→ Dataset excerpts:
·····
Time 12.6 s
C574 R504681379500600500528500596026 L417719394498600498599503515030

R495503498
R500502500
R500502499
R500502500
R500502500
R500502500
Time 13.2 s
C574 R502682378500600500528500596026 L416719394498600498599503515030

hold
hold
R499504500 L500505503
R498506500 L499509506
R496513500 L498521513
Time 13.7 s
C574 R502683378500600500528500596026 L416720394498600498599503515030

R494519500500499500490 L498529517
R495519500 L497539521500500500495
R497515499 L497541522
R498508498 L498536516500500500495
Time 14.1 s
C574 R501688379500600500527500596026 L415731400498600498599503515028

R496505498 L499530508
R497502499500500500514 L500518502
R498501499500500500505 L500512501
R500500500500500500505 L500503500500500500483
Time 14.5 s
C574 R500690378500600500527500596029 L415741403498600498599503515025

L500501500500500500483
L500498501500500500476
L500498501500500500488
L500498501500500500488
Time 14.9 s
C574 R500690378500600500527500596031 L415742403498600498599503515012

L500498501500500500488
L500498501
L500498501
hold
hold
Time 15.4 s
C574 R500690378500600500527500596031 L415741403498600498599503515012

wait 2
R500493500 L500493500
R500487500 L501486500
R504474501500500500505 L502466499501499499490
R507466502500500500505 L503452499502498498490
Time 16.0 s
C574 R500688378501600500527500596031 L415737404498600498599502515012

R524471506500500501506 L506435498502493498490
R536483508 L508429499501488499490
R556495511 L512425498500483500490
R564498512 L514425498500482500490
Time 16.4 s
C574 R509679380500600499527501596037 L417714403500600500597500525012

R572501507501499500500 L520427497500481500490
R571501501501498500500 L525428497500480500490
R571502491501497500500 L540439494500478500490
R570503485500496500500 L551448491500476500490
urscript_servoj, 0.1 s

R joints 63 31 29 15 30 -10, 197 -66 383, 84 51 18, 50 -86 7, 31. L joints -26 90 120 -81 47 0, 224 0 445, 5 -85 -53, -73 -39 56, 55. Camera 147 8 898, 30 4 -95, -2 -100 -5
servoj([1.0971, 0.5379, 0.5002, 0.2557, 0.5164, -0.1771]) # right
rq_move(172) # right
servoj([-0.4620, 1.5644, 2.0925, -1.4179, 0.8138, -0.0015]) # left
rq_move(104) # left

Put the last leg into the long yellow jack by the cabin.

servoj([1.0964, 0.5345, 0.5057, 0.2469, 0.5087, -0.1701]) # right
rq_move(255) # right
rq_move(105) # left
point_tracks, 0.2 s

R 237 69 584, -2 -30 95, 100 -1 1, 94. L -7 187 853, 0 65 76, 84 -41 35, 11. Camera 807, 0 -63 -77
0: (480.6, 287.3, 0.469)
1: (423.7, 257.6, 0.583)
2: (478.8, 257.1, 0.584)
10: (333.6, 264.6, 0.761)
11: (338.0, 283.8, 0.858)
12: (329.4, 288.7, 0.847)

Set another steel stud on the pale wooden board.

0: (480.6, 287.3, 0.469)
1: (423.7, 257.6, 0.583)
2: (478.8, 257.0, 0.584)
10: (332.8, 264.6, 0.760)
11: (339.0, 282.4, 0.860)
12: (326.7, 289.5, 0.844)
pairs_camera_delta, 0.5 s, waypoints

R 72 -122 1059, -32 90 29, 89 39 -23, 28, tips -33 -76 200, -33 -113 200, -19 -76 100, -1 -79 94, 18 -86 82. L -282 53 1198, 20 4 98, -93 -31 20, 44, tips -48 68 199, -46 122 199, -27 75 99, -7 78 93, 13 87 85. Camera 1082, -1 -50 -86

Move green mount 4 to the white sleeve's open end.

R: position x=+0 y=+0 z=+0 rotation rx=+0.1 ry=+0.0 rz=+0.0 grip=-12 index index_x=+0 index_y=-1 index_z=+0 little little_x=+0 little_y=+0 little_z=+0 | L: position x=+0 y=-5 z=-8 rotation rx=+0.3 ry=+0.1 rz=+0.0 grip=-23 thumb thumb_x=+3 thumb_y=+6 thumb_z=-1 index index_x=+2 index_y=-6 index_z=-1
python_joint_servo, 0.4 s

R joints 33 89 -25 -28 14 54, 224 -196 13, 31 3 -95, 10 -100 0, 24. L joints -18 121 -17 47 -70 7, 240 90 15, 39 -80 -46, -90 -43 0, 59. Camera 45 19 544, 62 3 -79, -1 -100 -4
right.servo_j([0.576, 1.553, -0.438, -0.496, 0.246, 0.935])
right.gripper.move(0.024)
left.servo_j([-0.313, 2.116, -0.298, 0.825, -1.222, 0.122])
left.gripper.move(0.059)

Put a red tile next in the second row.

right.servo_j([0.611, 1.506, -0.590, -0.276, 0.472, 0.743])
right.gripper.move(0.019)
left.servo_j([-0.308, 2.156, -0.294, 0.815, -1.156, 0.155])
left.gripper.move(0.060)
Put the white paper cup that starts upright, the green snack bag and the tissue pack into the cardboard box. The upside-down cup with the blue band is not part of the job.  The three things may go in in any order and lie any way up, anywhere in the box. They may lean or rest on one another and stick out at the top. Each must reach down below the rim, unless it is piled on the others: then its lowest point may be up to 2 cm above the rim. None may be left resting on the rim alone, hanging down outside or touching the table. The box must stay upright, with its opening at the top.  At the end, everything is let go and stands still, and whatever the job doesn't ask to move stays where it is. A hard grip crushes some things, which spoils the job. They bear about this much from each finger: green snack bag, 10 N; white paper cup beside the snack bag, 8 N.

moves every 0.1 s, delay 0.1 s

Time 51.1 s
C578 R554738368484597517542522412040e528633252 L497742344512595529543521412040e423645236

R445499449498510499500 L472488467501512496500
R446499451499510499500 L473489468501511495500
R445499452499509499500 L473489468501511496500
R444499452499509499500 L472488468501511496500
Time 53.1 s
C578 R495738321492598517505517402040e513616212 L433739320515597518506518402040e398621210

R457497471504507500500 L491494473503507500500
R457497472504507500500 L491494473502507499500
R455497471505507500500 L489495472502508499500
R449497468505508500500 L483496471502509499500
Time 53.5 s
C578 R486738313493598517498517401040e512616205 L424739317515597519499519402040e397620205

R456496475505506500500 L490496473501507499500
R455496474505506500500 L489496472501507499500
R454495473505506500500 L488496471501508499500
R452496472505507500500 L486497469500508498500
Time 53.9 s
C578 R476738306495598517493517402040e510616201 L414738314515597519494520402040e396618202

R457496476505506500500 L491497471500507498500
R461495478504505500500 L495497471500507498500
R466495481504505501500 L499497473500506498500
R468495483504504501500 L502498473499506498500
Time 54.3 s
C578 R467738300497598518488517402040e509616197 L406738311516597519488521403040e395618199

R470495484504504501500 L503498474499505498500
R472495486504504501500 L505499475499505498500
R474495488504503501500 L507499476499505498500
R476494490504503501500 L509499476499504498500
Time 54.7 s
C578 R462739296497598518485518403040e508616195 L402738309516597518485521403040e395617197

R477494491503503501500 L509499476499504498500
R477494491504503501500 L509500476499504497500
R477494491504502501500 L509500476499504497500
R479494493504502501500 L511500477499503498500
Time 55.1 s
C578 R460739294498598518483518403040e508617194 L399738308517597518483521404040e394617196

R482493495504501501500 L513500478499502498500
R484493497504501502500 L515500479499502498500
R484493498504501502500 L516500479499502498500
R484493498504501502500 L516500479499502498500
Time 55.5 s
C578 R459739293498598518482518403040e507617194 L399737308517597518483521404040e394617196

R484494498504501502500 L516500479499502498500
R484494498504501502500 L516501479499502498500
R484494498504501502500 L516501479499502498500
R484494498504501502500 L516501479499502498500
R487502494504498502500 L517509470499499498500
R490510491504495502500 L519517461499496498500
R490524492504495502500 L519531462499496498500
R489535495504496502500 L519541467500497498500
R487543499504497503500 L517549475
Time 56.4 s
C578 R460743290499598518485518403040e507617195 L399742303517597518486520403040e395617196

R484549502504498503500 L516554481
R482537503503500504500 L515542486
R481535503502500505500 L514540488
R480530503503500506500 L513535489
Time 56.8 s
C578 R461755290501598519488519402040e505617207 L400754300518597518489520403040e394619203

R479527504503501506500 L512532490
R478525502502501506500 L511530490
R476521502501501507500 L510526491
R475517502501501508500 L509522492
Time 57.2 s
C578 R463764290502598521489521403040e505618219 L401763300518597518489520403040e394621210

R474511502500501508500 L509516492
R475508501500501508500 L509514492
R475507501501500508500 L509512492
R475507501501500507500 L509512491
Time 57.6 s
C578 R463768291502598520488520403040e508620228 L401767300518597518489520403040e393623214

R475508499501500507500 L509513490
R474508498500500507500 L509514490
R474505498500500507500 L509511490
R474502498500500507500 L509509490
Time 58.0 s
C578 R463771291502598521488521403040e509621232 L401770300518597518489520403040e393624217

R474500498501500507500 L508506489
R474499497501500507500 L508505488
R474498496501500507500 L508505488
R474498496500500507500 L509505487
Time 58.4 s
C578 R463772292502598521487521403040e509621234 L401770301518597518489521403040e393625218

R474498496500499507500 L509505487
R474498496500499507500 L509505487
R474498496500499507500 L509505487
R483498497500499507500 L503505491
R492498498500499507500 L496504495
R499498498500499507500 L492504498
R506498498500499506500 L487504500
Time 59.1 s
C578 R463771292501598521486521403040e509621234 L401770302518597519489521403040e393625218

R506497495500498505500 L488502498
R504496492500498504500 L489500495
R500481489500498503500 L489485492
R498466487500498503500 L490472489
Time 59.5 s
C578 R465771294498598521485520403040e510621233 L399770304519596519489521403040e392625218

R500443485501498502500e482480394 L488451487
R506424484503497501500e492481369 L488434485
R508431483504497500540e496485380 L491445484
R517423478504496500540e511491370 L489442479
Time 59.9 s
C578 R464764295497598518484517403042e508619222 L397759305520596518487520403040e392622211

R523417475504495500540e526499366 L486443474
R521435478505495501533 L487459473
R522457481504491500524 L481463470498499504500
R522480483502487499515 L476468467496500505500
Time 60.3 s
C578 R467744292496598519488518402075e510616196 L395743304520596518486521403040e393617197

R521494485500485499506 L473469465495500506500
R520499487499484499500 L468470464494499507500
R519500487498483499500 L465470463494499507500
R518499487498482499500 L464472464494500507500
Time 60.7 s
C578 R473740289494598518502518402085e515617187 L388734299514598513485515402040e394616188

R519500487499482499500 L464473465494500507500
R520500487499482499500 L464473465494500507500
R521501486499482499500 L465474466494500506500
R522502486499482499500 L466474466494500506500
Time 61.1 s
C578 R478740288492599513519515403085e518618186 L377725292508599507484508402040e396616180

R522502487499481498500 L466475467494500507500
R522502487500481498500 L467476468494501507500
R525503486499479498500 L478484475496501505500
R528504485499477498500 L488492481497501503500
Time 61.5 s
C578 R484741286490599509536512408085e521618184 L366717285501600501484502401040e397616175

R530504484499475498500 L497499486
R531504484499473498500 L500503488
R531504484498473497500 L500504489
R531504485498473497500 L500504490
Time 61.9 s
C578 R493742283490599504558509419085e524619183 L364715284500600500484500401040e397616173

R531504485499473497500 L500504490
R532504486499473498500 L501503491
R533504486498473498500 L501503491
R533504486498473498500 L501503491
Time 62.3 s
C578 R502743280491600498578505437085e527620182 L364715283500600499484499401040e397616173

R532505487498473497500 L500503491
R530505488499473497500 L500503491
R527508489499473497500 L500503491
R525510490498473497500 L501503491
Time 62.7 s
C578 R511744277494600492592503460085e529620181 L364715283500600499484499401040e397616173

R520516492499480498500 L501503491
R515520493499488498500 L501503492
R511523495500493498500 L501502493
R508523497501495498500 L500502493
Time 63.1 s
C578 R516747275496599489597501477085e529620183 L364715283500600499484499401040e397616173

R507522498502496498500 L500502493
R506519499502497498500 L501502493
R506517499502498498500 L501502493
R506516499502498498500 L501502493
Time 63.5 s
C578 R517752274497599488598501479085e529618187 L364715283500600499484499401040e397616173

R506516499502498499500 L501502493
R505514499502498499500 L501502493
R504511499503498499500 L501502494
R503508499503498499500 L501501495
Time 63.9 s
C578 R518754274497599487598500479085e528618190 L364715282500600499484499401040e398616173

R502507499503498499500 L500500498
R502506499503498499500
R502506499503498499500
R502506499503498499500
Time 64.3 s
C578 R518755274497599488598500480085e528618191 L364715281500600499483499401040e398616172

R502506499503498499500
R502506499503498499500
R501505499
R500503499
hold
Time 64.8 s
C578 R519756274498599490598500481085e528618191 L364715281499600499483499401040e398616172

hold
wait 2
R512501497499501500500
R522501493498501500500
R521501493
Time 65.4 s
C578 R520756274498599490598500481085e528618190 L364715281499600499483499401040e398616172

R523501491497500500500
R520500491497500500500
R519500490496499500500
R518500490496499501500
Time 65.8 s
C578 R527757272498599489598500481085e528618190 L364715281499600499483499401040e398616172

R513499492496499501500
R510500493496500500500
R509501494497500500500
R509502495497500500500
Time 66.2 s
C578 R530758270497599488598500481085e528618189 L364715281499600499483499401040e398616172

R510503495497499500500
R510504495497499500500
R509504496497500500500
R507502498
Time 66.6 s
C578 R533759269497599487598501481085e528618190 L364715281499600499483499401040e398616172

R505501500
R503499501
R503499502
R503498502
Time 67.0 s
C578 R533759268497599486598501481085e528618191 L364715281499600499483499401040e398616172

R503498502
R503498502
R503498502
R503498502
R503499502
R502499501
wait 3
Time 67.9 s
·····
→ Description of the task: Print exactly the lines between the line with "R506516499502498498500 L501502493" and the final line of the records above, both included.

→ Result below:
R506516499502498498500 L501502493
Time 63.5 s
C578 R517752274497599488598501479085e529618187 L364715283500600499484499401040e397616173

R506516499502498499500 L501502493
R505514499502498499500 L501502493
R504511499503498499500 L501502494
R503508499503498499500 L501501495
Time 63.9 s
C578 R518754274497599487598500479085e528618190 L364715282500600499484499401040e398616173

R502507499503498499500 L500500498
R502506499503498499500
R502506499503498499500
R502506499503498499500
Time 64.3 s
C578 R518755274497599488598500480085e528618191 L364715281500600499483499401040e398616172

R502506499503498499500
R502506499503498499500
R501505499
R500503499
hold
Time 64.8 s
C578 R519756274498599490598500481085e528618191 L364715281499600499483499401040e398616172

hold
wait 2
R512501497499501500500
R522501493498501500500
R521501493
Time 65.4 s
C578 R520756274498599490598500481085e528618190 L364715281499600499483499401040e398616172

R523501491497500500500
R520500491497500500500
R519500490496499500500
R518500490496499501500
Time 65.8 s
C578 R527757272498599489598500481085e528618190 L364715281499600499483499401040e398616172

R513499492496499501500
R510500493496500500500
R509501494497500500500
R509502495497500500500
Time 66.2 s
C578 R530758270497599488598500481085e528618189 L364715281499600499483499401040e398616172

R510503495497499500500
R510504495497499500500
R509504496497500500500
R507502498
Time 66.6 s
C578 R533759269497599487598501481085e528618190 L364715281499600499483499401040e398616172

R505501500
R503499501
R503499502
R503498502
Time 67.0 s
C578 R533759268497599486598501481085e528618191 L364715281499600499483499401040e398616172

R503498502
R503498502
R503498502
R503498502
R503499502
R502499501
wait 3
Time 67.9 s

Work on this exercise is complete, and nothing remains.